With a sinister grin, she switched off the television. “Alright team, the objective’s been sighted.” She rose and started for the adjacent room. “Pack up. We’re leaving in fifteen minutes.”
Bruno answered. He was a hulk of a man, whose neck was as thick as most people’s thighs and whose upturned nose looked like he’d run into a brick wall as a child (several times). “Uh … okay. Where are we goin’?”
Monica stopped, flipped aside her bright red hair, and stared at him in unbelief. “Santa Monica, you dolt. You saw the news. The boy we’re tracking is in Santa Monica.”
Bruno nodded. “Uh ... right.”
She looked at him another moment. Then, shaking her head, she disappeared into the other room.

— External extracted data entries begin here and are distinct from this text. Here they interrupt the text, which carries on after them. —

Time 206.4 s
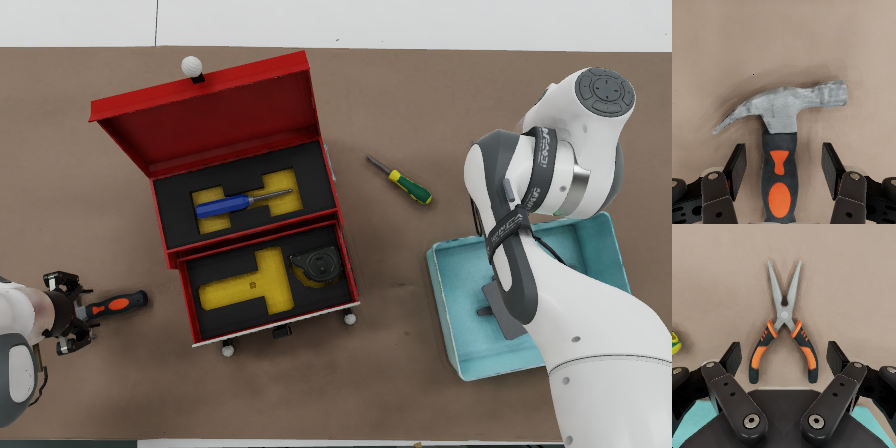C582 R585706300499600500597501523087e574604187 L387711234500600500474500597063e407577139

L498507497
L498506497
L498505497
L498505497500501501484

Silas, their skinny partner with a long, pointed nose, shut down his laptop. “You shouldn’t ask stupid questions like that,” he said to Bruno.
Bruno nodded then stopped. “But how do I know they’re stupid if I don’t ask ‘em?”
Silas sighed. “Because you’re going to try something brand new.”
“What’s that?”
“You’ll try thinking before you speak.”
Bruno frowned, not completely sure he understood the concept. Then summoning up all his brain cells, he answered, “Huh?”
Silas answered. “We’ve been looking for this kid eight months now—checking newspaper articles, surfing the net … and, then out of the blue, he suddenly winds up on TV?”
Bruno grinned. “Yeah, some coincidence, huh?”
“Yeah, right. That was no coincidence.”
“You think Shadow Man had something to do with it?”
Silas shrugged. He never liked talking about the head of their organization. To be honest, the man gave him the willies.
“Come on,” he said, changing the subject. “Let’s get packed and grab the kid.”